When I was nine or ten years old, my father took me to a college basketball game.  As the clock ran out, a trumpeter in the pep band thought it would be cute to mark the demise of the rival team by playing Taps. 


          Dad was not amused. 

“Shut up!” he roared.

The trumpeter played on, oblivious.

Dad got to his feet, fists clenched.  


“I said, ‘Shut up!’” he bellowed even louder.

Embarrassed, I cringed in my seat.  I’d never seen Dad this upset.  But most people in the noisy auditorium were unaware of my father’s wrath.  His anger was drowned out by cheers, and by laughter at the Taps-playing trumpeter.

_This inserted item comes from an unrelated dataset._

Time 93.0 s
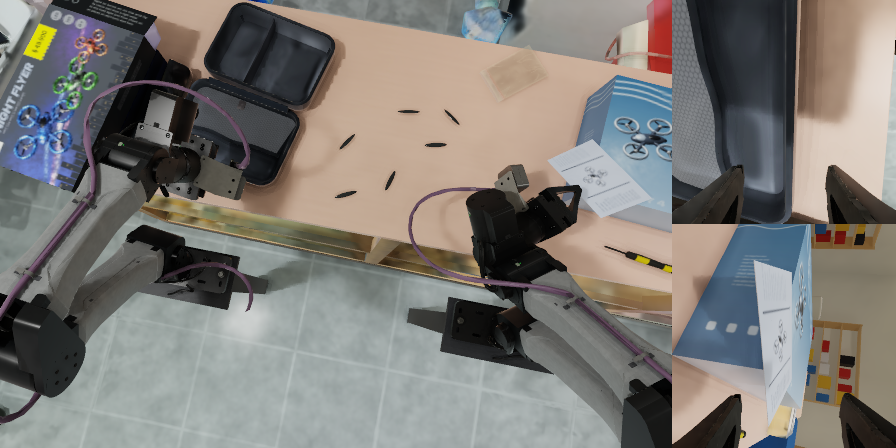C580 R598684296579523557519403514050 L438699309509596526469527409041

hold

Later, Dad explained to me that his strong emotions went back nearly fifteen years when he was an officer on Gen. William Woodward’s staff during the 104th Infantry Division's assault on Nazi Germany.  Under the leadership of Major General Terry Allen, the "Timberwolves" had seen unbelievable carnage as they fought through Holland, Belgium, and into Germany.  Some men had become numb to it.   

Dad told of seeing a couple soldiers carelessly tossing dead bodies into the back of a truck to be hauled away from the battlefield.  As Dad watched, a passing officer angrily chewed out the men:

“These are soldiers of the United States Army,” the officer yelled, “and they will be treated with respect!”

Whenever Dad told that story, his voice trembled.

Fast forward.  Spring, 1995 – fifty years after the Nazis surrendered, and some thirty-five years after Dad’s anger boiled over at that basketball game.  His emotions were still raw as we sat together on the back porch of my home in suburban Atlanta.  Over the course of three days, I held a small Radio Shack tape recorder between us as he talked about his life.  Not surprisingly, his days in combat with the 104th took up most of the eight hours I captured on tape.

Dad was a shy man, placid, slow to anger; rarely did he show much emotion of any kind, except laughter – he loved to laugh.  So, it was unexpected when, during a taping session, he suddenly broke down and wept.  He’d been describing the day he came across a group of Timberwolf infantrymen who’d been caught in a crossfire and slaughtered. 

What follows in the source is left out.